Elasmobranch Carbonic Anhydrase: PURIFICATION AND PROPERTIES OF THE ENZYME FROM TWO SPECIES OF SHARK

Abstract

Homogeneous carbonic anhydrase has been prepared from erythrocytes of the bull and tiger shark. Molecular and equivalence weight determinations indicate molecular weights in the range of 36,000 to 40,000 depending on the method employed. Amino acid compositions are similar to those reported for mammalian carbonic anhydrases with several notable exceptions. The bull and tiger shark enzymes contain ∼25 and 18 half-cystine residues per molecule, respectively. These residues are apparently present as disulfide cross-links, since neither the native nor denatured molecules react with sulfhydryl reagents, but do react after reduction with mercaptoethanol. There are high contents of glutamic and aspartic acid compatible with the very acidic nature of these proteins. The isoelectric point of the bull shark enzyme is ∼pH 4.5. The shark enzymes catalyze both the hydration of CO2 and the hydrolysis of certain aromatic esters. Maximal catalytic rates are comparable to the high activity forms of mammalian carbonic anhydrases. Aromatic sulfonamides are powerful inhibitors. Circular dichroic spectra in the ultraviolet region indicate the presence of many structural features similar to those found in the mammalian enzymes.

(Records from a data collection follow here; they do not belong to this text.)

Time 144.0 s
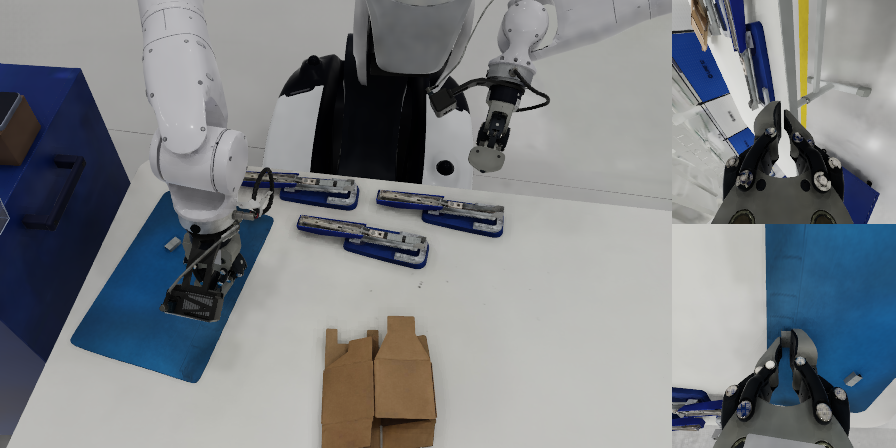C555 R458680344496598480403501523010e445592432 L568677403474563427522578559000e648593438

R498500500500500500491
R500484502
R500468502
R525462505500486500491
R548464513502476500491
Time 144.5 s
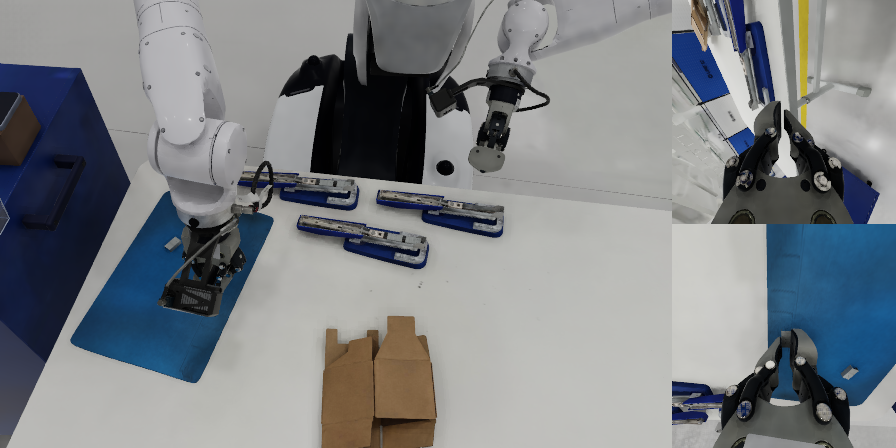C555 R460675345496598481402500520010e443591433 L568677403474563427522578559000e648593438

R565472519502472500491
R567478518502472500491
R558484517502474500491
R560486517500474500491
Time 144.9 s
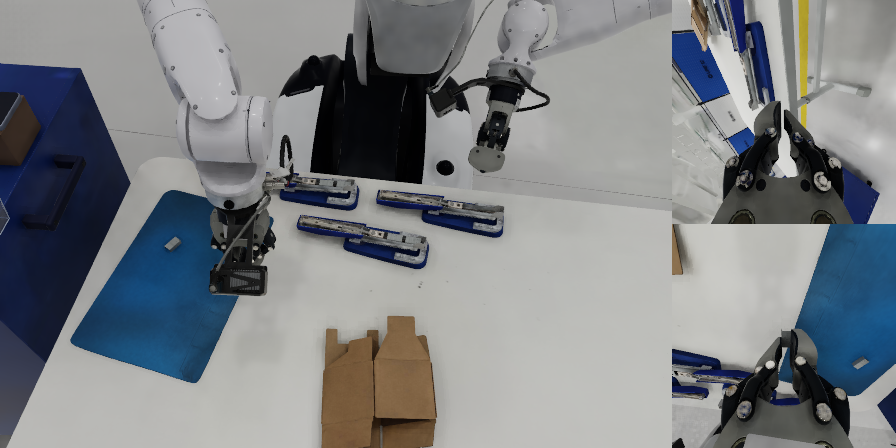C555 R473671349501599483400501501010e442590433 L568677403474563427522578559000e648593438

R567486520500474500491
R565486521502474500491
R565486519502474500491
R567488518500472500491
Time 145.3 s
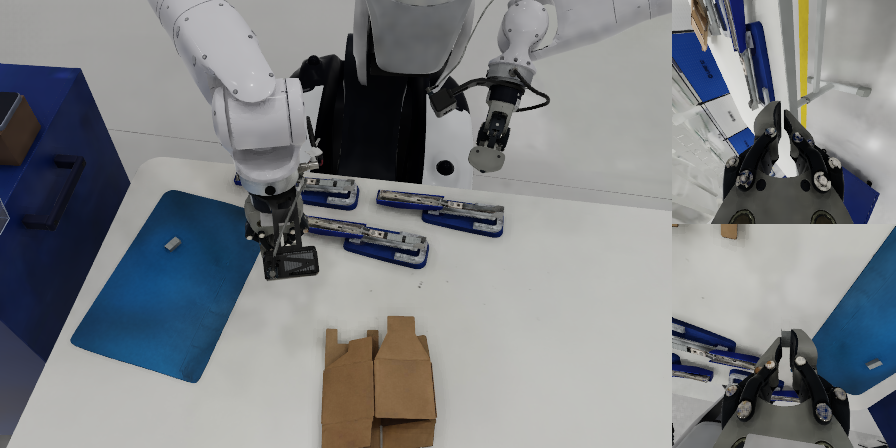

The shark enzymes contain 1 g atom of zinc per mole of enzyme. A stable metal-free, inactive apoenzyme can be prepared which is completely reactivated by Zn(II) or Co(II) ions. The Co(II) derivatives have intense visible absorption maxima at 510, 555, 618, and 645 nm. These spectra, as well as the spectra of sulfonamide complexes of the Co(II) enzymes, are almost identical with those of the Co(II) derivatives of mammalian carbonic anhydrases, and suggest that similar coordination geometries exist at the active centers of the elasmobranch and mammalian enzymes. Since fossil morphological evidence suggests that present day shark species have not evolved much since the Devonian period, this particular type of metal complex would appear to have been a constant feature of carbonic anhydrase over 400 million years of animal evolution.